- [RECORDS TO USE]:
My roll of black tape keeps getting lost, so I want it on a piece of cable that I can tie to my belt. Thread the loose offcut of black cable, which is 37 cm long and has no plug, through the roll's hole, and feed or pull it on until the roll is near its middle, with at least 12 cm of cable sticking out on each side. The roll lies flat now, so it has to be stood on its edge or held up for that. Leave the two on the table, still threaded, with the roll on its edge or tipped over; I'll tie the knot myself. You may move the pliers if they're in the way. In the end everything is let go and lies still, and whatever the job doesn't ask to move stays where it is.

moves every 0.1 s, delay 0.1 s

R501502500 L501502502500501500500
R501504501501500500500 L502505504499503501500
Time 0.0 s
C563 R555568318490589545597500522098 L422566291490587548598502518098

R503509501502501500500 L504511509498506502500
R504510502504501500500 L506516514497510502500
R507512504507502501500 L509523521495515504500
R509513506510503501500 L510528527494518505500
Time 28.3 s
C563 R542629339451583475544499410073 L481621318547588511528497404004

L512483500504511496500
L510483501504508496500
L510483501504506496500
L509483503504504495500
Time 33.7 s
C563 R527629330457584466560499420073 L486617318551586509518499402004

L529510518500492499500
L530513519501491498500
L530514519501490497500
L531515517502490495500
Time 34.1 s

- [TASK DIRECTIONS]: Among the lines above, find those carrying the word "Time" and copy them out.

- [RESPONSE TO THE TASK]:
Time 0.0 s
Time 28.3 s
Time 33.7 s
Time 34.1 s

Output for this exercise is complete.